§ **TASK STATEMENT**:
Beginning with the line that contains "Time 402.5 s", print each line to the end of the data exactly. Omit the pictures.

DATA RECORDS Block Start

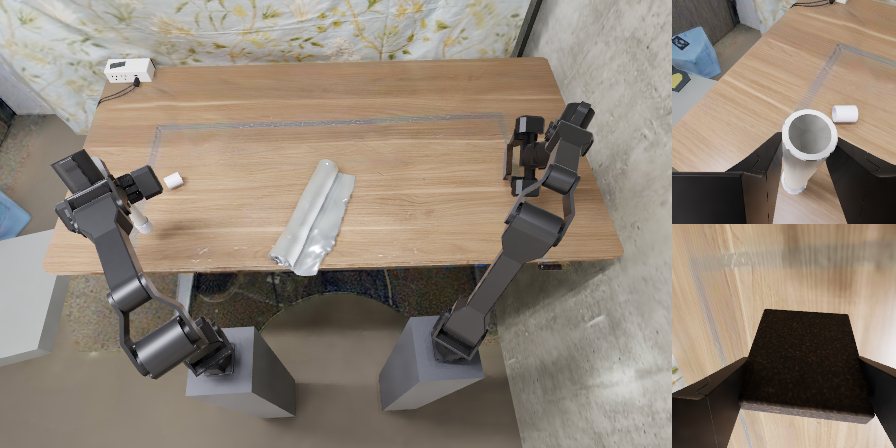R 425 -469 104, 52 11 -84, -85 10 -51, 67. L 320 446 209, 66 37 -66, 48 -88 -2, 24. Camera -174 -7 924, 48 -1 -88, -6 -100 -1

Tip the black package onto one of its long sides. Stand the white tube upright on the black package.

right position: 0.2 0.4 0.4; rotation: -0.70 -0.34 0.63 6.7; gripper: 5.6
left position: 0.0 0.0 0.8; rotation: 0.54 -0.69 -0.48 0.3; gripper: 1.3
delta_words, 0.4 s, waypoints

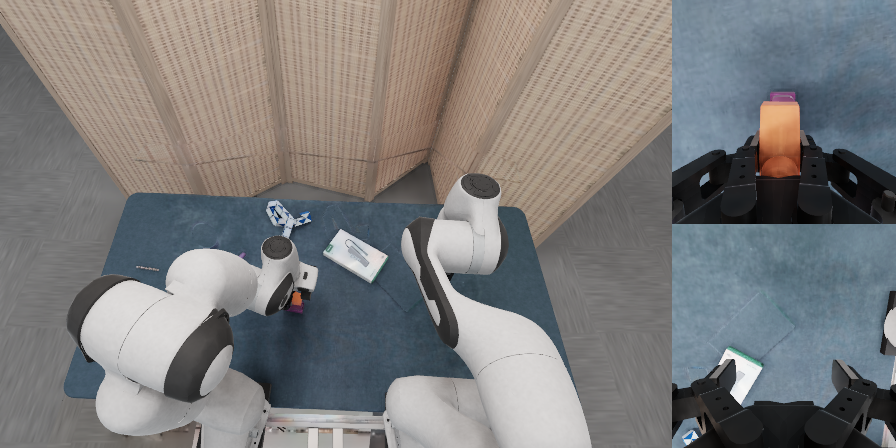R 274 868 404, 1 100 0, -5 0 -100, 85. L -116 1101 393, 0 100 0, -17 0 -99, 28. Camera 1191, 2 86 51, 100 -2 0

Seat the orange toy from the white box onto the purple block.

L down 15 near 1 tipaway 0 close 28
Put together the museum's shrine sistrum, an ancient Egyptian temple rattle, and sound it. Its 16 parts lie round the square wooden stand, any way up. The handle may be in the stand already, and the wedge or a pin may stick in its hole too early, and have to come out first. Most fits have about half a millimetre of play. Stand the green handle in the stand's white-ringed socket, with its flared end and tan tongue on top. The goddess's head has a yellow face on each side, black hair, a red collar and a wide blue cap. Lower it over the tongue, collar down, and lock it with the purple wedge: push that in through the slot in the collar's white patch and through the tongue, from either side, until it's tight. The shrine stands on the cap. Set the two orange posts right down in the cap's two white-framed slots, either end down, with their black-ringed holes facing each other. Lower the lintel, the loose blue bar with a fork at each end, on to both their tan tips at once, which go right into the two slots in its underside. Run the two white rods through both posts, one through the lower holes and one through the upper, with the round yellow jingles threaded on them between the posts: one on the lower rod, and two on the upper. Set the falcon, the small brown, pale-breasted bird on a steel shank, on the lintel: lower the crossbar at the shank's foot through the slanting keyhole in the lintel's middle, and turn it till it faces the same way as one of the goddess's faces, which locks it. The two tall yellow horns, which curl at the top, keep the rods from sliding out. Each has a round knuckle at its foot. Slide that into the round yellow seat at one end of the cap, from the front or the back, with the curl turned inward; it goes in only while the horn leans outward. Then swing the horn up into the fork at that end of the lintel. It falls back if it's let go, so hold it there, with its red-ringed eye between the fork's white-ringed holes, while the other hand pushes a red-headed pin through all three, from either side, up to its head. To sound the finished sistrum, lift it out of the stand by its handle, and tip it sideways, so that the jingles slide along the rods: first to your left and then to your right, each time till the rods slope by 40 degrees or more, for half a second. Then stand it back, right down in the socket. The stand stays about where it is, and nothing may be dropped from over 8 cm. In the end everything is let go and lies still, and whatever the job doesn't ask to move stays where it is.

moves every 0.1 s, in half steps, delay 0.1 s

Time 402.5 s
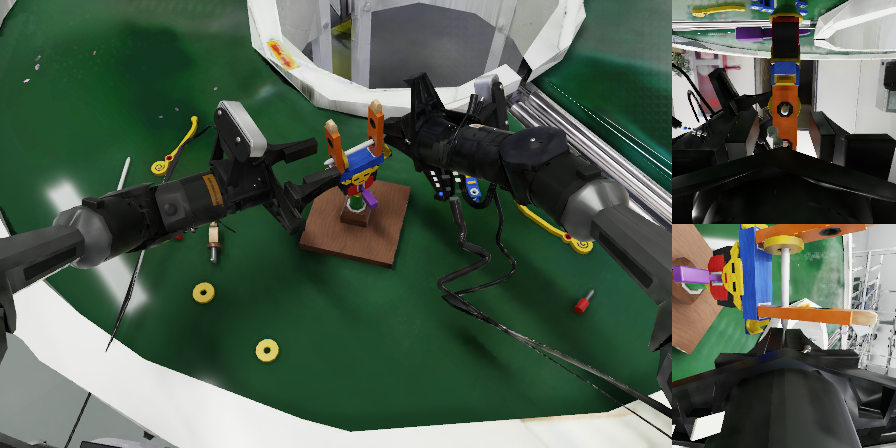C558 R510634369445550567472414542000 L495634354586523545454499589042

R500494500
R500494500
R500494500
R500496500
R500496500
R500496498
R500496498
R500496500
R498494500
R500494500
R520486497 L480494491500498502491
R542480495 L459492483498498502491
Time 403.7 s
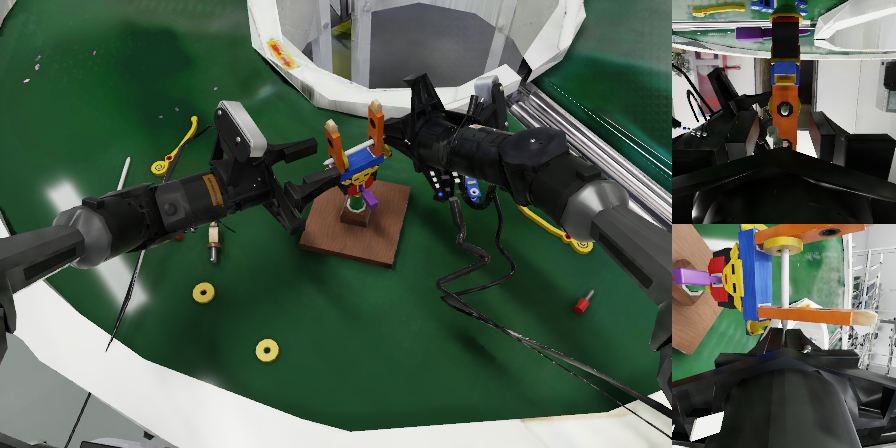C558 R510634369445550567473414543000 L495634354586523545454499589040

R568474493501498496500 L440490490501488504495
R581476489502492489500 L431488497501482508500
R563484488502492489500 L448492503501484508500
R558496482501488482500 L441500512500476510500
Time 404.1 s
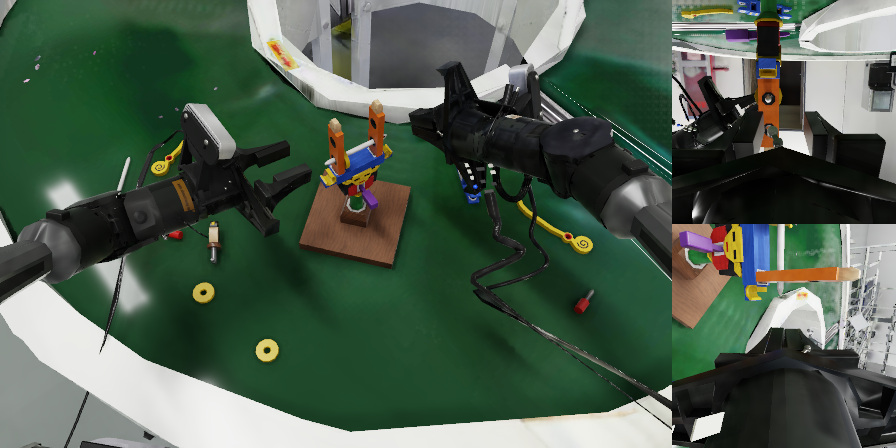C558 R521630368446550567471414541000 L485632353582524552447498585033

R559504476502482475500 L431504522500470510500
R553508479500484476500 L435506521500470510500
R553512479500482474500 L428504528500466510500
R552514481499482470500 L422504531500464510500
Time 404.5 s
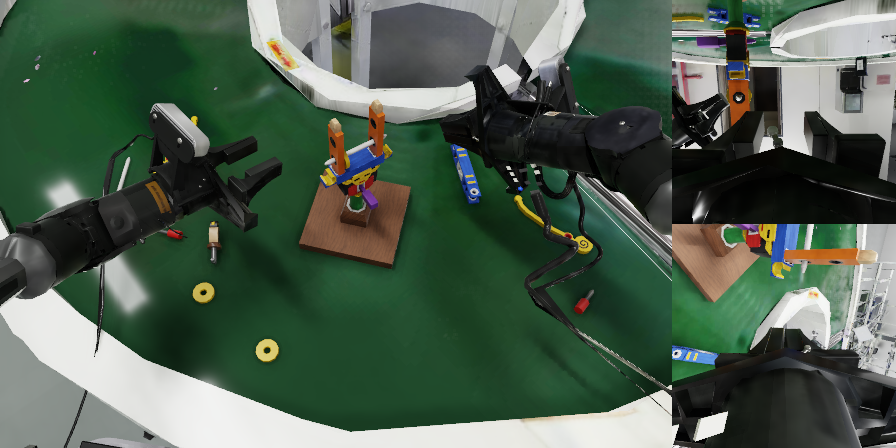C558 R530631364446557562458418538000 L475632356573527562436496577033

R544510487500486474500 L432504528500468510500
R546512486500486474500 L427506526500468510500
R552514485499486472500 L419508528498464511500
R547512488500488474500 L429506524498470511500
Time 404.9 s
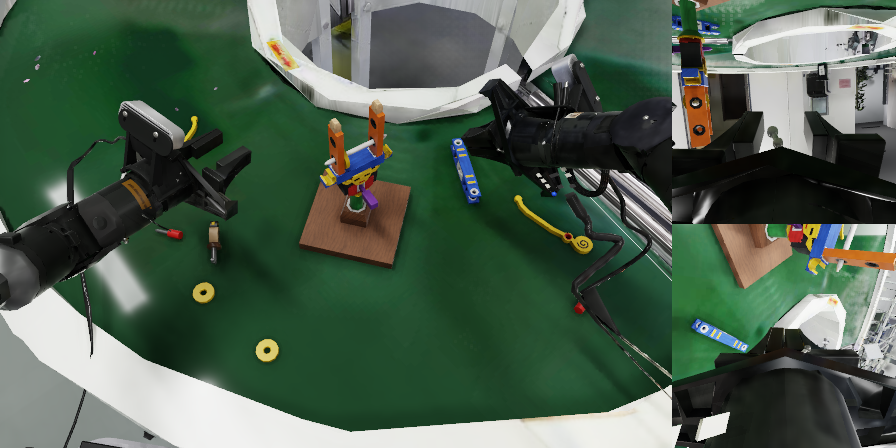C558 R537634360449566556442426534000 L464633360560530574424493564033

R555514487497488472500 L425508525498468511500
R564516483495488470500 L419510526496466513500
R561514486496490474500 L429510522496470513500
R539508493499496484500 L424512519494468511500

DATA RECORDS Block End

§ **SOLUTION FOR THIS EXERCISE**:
Time 402.5 s
C558 R510634369445550567472414542000 L495634354586523545454499589042

R500494500
R500494500
R500494500
R500496500
R500496500
R500496498
R500496498
R500496500
R498494500
R500494500
R520486497 L480494491500498502491
R542480495 L459492483498498502491
Time 403.7 s
C558 R510634369445550567473414543000 L495634354586523545454499589040

R568474493501498496500 L440490490501488504495
R581476489502492489500 L431488497501482508500
R563484488502492489500 L448492503501484508500
R558496482501488482500 L441500512500476510500
Time 404.1 s
C558 R521630368446550567471414541000 L485632353582524552447498585033

R559504476502482475500 L431504522500470510500
R553508479500484476500 L435506521500470510500
R553512479500482474500 L428504528500466510500
R552514481499482470500 L422504531500464510500
Time 404.5 s
C558 R530631364446557562458418538000 L475632356573527562436496577033

R544510487500486474500 L432504528500468510500
R546512486500486474500 L427506526500468510500
R552514485499486472500 L419508528498464511500
R547512488500488474500 L429506524498470511500
Time 404.9 s
C558 R537634360449566556442426534000 L464633360560530574424493564033

R555514487497488472500 L425508525498468511500
R564516483495488470500 L419510526496466513500
R561514486496490474500 L429510522496470513500
R539508493499496484500 L424512519494468511500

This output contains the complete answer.